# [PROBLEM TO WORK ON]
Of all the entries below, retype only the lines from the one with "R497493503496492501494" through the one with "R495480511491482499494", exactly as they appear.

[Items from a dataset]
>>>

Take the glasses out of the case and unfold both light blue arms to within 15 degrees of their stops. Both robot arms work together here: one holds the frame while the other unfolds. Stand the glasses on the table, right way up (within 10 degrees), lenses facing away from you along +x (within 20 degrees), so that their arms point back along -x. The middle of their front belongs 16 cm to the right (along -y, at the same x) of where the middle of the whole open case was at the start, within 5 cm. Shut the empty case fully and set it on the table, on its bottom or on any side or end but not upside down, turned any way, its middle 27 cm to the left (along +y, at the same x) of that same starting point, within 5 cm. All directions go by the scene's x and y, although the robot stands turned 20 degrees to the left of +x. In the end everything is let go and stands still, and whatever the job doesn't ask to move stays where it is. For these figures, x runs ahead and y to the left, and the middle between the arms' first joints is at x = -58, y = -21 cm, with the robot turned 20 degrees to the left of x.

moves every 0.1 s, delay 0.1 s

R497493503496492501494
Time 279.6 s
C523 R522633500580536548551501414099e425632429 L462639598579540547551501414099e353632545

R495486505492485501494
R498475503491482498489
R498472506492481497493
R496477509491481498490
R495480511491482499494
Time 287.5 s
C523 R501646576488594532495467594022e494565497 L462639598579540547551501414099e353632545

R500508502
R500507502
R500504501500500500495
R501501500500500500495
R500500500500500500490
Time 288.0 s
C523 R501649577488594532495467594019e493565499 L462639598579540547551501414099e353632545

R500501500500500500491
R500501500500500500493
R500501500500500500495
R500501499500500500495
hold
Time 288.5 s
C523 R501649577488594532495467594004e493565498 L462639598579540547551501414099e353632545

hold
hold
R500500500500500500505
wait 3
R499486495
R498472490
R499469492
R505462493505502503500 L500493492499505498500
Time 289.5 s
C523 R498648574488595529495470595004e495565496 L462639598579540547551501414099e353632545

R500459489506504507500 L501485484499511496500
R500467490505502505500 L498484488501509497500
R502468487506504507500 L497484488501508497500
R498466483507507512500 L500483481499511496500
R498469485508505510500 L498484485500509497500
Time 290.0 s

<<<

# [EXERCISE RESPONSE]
R497493503496492501494
Time 279.6 s
C523 R522633500580536548551501414099e425632429 L462639598579540547551501414099e353632545

R495486505492485501494
R498475503491482498489
R498472506492481497493
R496477509491481498490
R495480511491482499494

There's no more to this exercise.